Mysterious Mono 100s

Sean and Gunther are the detectives of the pencil world. While Sean has specialised in solving cold cases Gunther is investigating up-to-date issues.

In Gunther’s latest blog post (in German / automated English translation from Google here, from Bing here) he is having a closer look at the new Vietnamese made Tombow Mono 100s.

Mystery solved – thank you, Lexikaliker.

I support his hypothesis that the blind code on the pencils is in the format YYMM. I bought most of my Mono 100s in 2009 and the blind codes of my Monos start with 08 and 09.

In case you wonder about my photo: After some of the original occupants of my Mono 100 case moved out the remaining Monos invited the two Faber brothers to move in.


8 thoughts on “Mysterious Mono 100s”

  1. How do the Mono 100s compare to the Mono Professionals in your estimation? I have a wide range of Mono Pros and it is hard to imagine a nicer drawing pencil outside of the original Blackwing 602 (not the Palomino ones!).

  2. Thank you for your comment.
    I don’t know how they compare, I haven’t really done a comparison of these as I don’t have that many of them, so I don’t tend to use them too often (so that they last longer ;^P )

    I guess you like the Mono Pro more than the Mono 100. What is the difference for your way of using them?

  3. @Ninth Wave Designs: I’ve used both the Mono 100s and Mono Professional quite a lot, and I liked both about the same. If there was any difference between the graphite cores, I couldn’t tell. The overall standard of the finish on the Mono 100s is nicer than the Professionals — thicker lacquer, better imprints. I’d guess that the Professional leaves off some of the polish to make them more affordable as a working pencil.

    It’s disappointing that they’ve started outsourcing the production of the Mono 100, especially since the quality isn’t the same. Mono 100s are pretty much my favourite ever pencils, partly because I always knew they would be of truly excellent quality.

  4. I use them almost exclusively for writing, with the occasional doodle. As such, my preference runs to the HB, B, and F grades.

    A more creative friend of mine used Mono 100s for drawing, as they were available in the local art gallery gift shop before it closed for renovation. She took the other grades of Mono Professional from me — I bought a mixed dozen — and switched to using those instead. She said there was no noticeable difference and they were cheaper than the Mono 100s.

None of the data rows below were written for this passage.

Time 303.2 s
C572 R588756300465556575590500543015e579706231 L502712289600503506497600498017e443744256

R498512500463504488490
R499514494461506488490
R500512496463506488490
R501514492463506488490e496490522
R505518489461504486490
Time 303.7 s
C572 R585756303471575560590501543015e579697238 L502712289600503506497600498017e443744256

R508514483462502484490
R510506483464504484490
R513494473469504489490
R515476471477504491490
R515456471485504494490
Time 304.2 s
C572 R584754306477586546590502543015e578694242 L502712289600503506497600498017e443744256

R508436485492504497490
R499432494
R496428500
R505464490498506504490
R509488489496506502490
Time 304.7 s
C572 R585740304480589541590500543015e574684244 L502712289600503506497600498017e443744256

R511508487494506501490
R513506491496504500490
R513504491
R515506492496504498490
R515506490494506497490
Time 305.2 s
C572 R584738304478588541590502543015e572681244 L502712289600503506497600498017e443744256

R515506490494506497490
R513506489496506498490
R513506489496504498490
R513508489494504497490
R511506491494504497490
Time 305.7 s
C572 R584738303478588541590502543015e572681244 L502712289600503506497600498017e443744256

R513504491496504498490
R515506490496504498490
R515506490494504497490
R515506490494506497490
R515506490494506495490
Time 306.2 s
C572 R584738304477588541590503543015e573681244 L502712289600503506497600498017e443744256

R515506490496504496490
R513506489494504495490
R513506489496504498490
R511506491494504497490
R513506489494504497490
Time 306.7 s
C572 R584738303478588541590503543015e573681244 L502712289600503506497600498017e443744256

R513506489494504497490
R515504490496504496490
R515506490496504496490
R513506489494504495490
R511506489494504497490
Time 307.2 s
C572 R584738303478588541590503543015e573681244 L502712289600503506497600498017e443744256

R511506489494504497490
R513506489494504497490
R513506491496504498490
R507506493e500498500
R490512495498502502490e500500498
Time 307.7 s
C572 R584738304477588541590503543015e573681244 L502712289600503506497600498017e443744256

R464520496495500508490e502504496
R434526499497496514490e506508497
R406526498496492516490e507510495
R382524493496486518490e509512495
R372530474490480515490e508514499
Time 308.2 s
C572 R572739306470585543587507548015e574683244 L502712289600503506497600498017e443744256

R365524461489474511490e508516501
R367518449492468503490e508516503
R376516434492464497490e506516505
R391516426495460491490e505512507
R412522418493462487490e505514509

  5. …and I guess they are a bit nicer to the environment as you don’t have those plastic ends for landfill (unless they get collected).

  6. Thank you Koralotov for the information on the comparison. I have only one Mono 100 HB to compare, whereas I have a wide range of grades of Japanese produced Mono Professionals. I can’t tell the difference in the core in the sample I have between the two lines – they seem identically smooth and fine. I use them for drawing primarily, and as I mentioned, they are my favorites. I am sad to hear that the quality has suffered with the Vietnam production, but I put away several dozens of these when I originally got them, so they should last me a while!